Donc le discours de la nouvelle économie est loin d’être seulement un discours enthousiaste sur les nouvelles technologies et sur Internet. S’il n’était que cela, je n’aurais pas écrit mon livre. C’est d’abord un discours néo-libéral, mais renouvelé grâce à l’invocation des NTI. La nouvelle économie c’est, selon moi, le néo-libéralisme high tech. 2. Comment peut-on affirmer que la nouvelle économie est un mythe ? C’est cette deuxième question que je développerai le plus, en actualisant les arguments de mon livre. Personne ne peut contester qu’il y ait du nouveau, dans l’économie de la fin des années 90 et du début des années 2000, en particulier sous l’angle des NTI, d’Internet et du développement d’un nouveau capitalisme, qui avait toutefois commencé à propager ses normes et ses pratiques dès les années 80. Autrement dit, la simple observation des faits peut sembler valider, sur les quatre thèmes précédents, le discours de la nouvelle économie. Pourquoi peut-on toutefois estimer que ce qu’on nous a raconté sur la nouvelle économie est largement mythique, et que c’est en grande partie une spéculation intellectuelle et médiatique liée à une spéculation boursière et venant l’amplifier ? Pour trois raisons, qui correspondent à trois déformations grossières de la réalité. Tous les mythes modernes reposent sur des faits réels, sinon ils ne seraient pas capables de produire des croyances collectives, partagées par des gens éduqués voire par des experts. Mais ce qui permet de les qualifier de mythes, ce sont des opérations, souvent délibérées, de déformation ou d’idéalisation des faits observables, engendrant des illusions. Dans le cas du discours de la nouvelle économie, les trois déformations les plus évidentes se nomment : a. L’oubli des aspects négatifs de ce modèle de nouveau capitalisme high tech importé des Etats-Unis, b. L’affirmation sans preuve de son caractère inéluc-table et unique, et, c. L’exagération ou idéalisation de l’impact positif des NTI sur l’économie. J’insisterai plus particulièrement sur la troisième déformation, en passant très vite sur les deux premières, qui sont développées dans mon livre.

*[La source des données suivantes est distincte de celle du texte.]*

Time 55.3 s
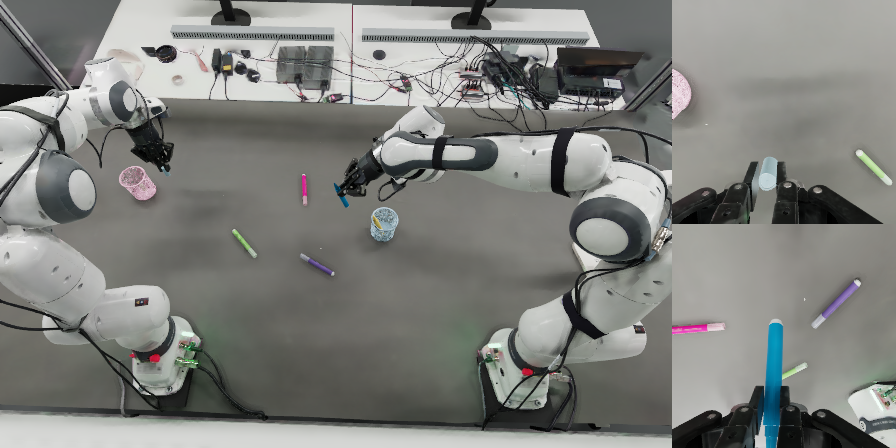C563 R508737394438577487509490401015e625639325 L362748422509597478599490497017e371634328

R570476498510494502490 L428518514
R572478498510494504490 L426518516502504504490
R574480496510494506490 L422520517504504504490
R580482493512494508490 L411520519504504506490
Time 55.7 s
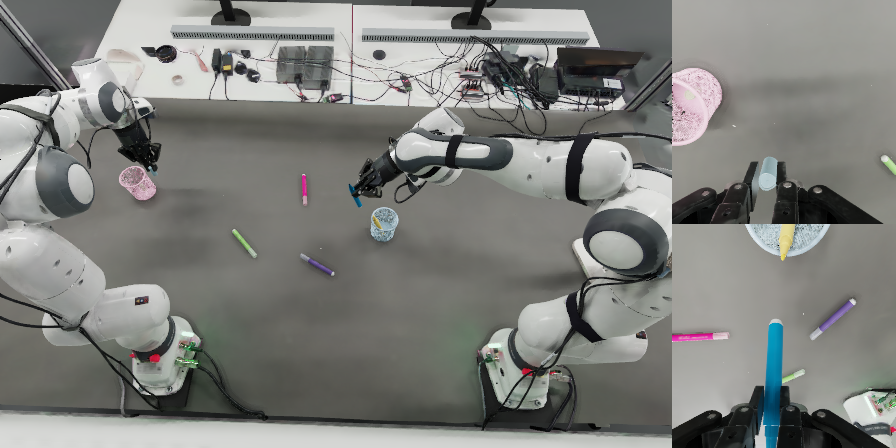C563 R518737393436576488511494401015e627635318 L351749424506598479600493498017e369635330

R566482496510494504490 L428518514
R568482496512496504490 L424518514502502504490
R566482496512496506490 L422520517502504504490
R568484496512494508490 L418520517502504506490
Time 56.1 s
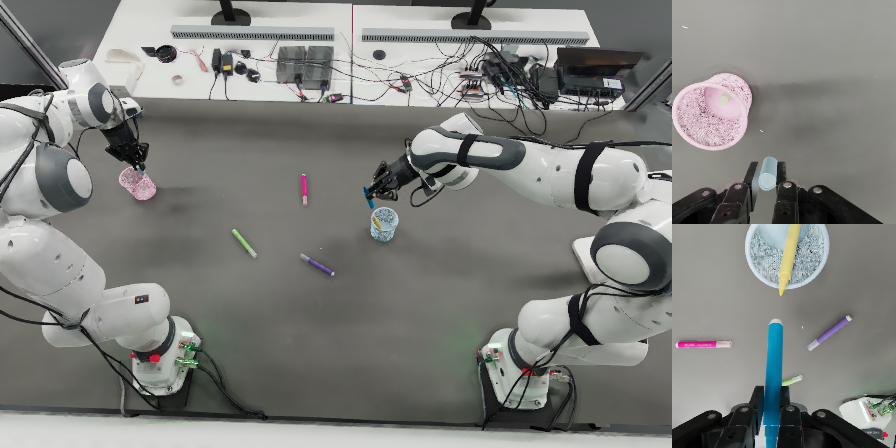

Ce discours apologétique a fonctionné très largement sur la base de "success stories" : croissance, succès boursiers, succès des start-up, etc. On nous a présenté la face ensoleillée du modèle. On a oublié la face sombre, et, notamment, les aspects socialement préoccupants du nou-veau modèle de capitalisme mis en avant, des aspects particulièrement observables aux Etats-Unis. Ce pays, qui est l’exemple à suivre selon le discours de la nouvelle économie, est pourtant celui qui, selon toutes les statistiques internationales, bat les records du monde développé en matière d’inégalités sociales et de pauvreté, de ségrégation urbaine, de violence et de crimes, de taux d’emprisonnement, etc. Or, comme l’a montré Robert Reich, parmi d’autres, cette situation sociale dégradée est étroitement liée au fonctionnement très inégalitaire du nouveau capitalisme qui s’est mis en place depuis les années 80 aux Etats-Unis, et qui s’est consolidé dans les années 90. Récemment encore, Robert Reich a pu faire le constat désabusé que la nouvelle croissance de la deuxième moitié des années 90 n’avait pas changé ces tendances. Il n’y a pas que les pays développés qui soient concernés par ces oublis du discours de la NE. Ce discours a oublié aussi le fait que, pour la majorité des habitants de la planète, les besoins prioritaires aujourd’hui ne sont pas des besoins d’informatique et de connexion à Internet. Les rapports du PNUD (en particulier celui de 1999) fourmillent d’analyses remarquables sur ce point. Mais cela n’a pas empêché Bill Clinton d’affirmer tranquillement, au sommet social-démocrate de Florence de novembre 1999, que les problèmes de l’Afrique seraient largement résolus lorsque chaque Africain aurait un ordinateur à sa disposition et serait connecté à Internet.... Évidemment ce n’est pas sérieux, mais tel a été le discours de la NE : un discours d’offreurs.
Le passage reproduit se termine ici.